The library was a good place in which to disclose plans, or ask advice,
or whisper confidences. The great carved oak mantel held on the broad
space above the blazing logs the graven motto, "Esse Quod Opto." The
walls were lined with books from floor half-way to ceiling, and from
the tops of the cases Plato, Socrates, Marcus Aurelius, and the Sage of
Concord looked down with benignant wisdom. The table in the centre was
covered with a methodical litter of pamphlets and magazines, and a soft
light came from the fire and from two tall, shaded lamps.
Mr. Bird, as was his wont, leaned back in his leather chair, puffing
delicate rings of smoke into the air. Edgar sat by the centre table,
idly playing with a paper-knife. Mrs. Bird sat in her low
rocking-chair with a bit of fancy-work, and Polly, on the hearth rug,
leaned cosily back against her Fairy Godmother's knees.

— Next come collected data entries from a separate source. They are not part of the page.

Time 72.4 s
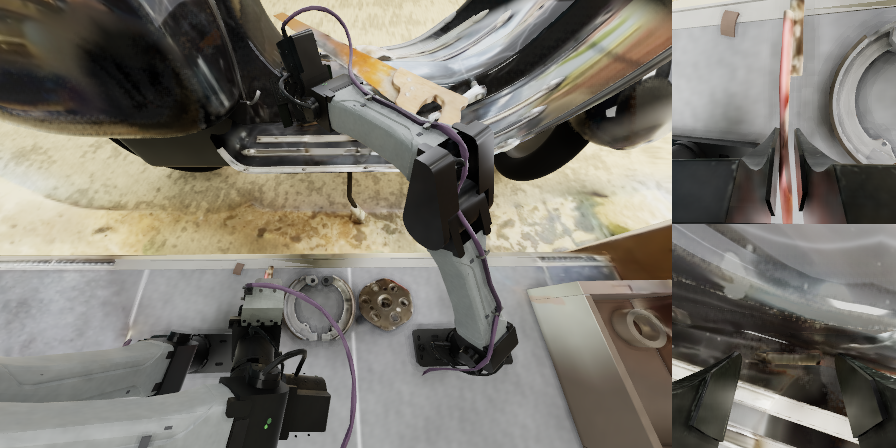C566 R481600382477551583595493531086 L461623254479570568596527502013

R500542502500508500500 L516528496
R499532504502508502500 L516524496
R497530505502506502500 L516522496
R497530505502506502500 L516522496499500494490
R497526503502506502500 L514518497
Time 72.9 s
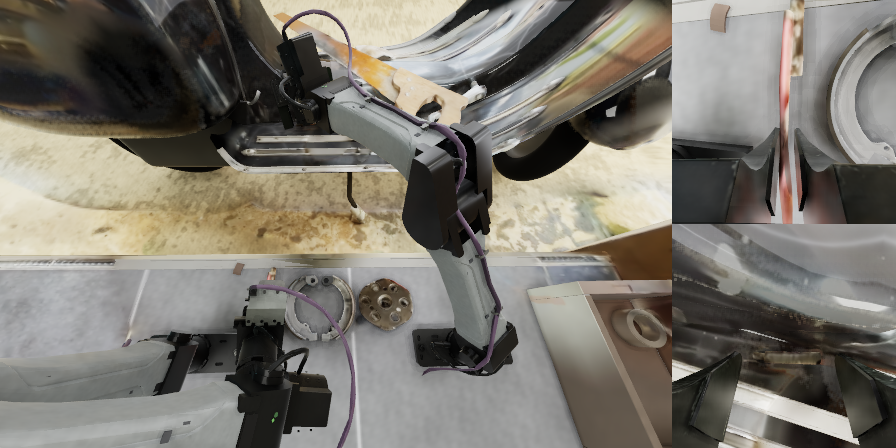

The clinging tendrils in Polly's nature, left hanging so helplessly
when her mother was torn away, reached out more and more to wind
themselves about lovely Mrs. Bird, who, notwithstanding her three manly
sons, had a place in her heart left sadly vacant by the loss of her
only daughter.
Polly broke one of the pleasant silences. An open fire makes such
delightful silences, if you ever noticed. When you sit in a room
without it, the gaps in the conversation make everybody seem dull; the
last comer rises with embarrassment and thinks he must be going, and
you wish that some one would say the next thing and keep the ball
rolling. The open fire arranges all these little matters with a
perfect tact and grace all its own. It is acknowledged to be the
centre of attraction, and the people gathered about it are only
supernumeraries. It blazes and crackles and snaps cheerily, the logs
break and fall, the coals glow and fade and glow again, and the dull
man can always poke the fire if his wit desert him. Who ever feels
like telling a precious secret over a steam-heater?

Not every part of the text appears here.